Mike Vizard summarizes SonarSource’s analysis of LLM-generated code, revealing frequent security vulnerabilities and long-term code quality issues. The article urges DevOps teams to be vigilant when leveraging AI coding tools.

SonarSource Highlights Security Risks and Code Quality Issues in LLM-Generated Code

Author: Mike Vizard

SonarSource has released a comprehensive analysis of code produced by various large language models (LLMs) such as OpenAI’s GPT-4o, Anthropic’s Claude Sonnet 4 and 3.7, Meta’s Llama-3.2-vision:90b, and OpenCoder-8B. The study evaluated more than 4,400 Java programming assignments using the company’s proprietary analysis framework.

Key Findings

  • High Functionality, High Risk: LLMs like Claude Sonnet 4 achieved up to a 95.57% success rate on HumanEval, reflecting their advanced ability to generate executable, correct code for a range of problems.
  • Frequent Security Flaws: Despite their capabilities, all models consistently produced code with significant vulnerabilities, such as hard-coded credentials and path traversal issues. For example, more than 70% of vulnerabilities in Llama-3.2-vision:90b output were rated ‘blocker’ severity; GPT-4o showed 62.5%, and Claude Sonnet 4 nearly 60% with similar severity.
  • Trade-offs Between Accuracy and Risk: Improved functional benchmarks (e.g., performance gains in Claude Sonnet 4 over its predecessor) often led to increased rates of severe security bugs—up 93% in some cases.
  • Poor Maintainability: Over 90% of identified issues were ‘code smells’—indicators of poor structure, redundancy, or low maintainability, contributing to long-term technical debt.
  • Model Personality and Bias: Each LLM exhibited a distinct ‘coding personality.’ Developers are urged to understand and account for the biases and verbosity tendencies embedded in each model.

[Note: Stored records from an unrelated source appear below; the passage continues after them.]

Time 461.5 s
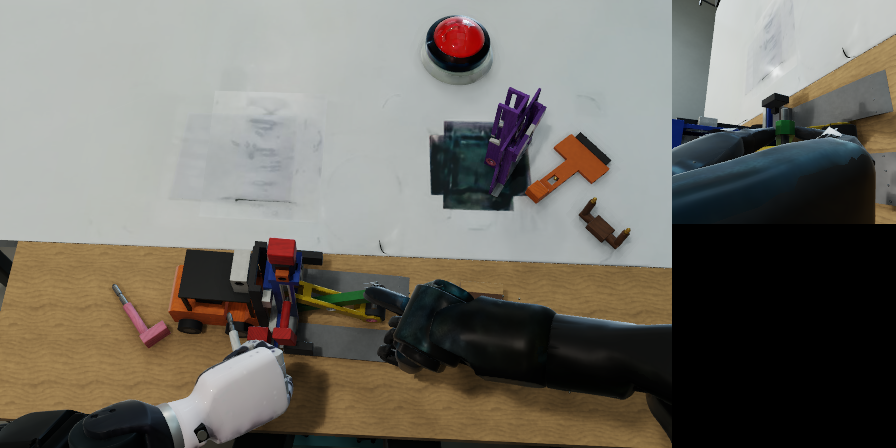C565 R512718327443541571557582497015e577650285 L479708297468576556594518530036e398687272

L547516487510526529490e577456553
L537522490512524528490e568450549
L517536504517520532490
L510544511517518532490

DevOps and Security Implications

Prasenjit Sarkar of SonarSource stressed the need for DevOps teams to thoroughly review LLM-generated code and to recognize both the strengths and weaknesses inherent in these AI tools. He notes that messy or verbose code is not only difficult to debug and fix, but may also require separate AI agents to assist in reviewing and maintaining code quality.

Trust and Productivity

While LLM coding tools can boost developer productivity, the article cautions that these short-term gains may lead to hidden costs in future security incidents or maintenance challenges. It remains uncertain to what extent DevOps teams trust and widely adopt these AI-based coding solutions.

Recommendations

  • Always review, test, and secure code output from LLMs before deployment.
  • Educate teams about risks of hard-coded secrets and code smells in generated code.
  • Balance productivity benefits with long-term quality and security considerations.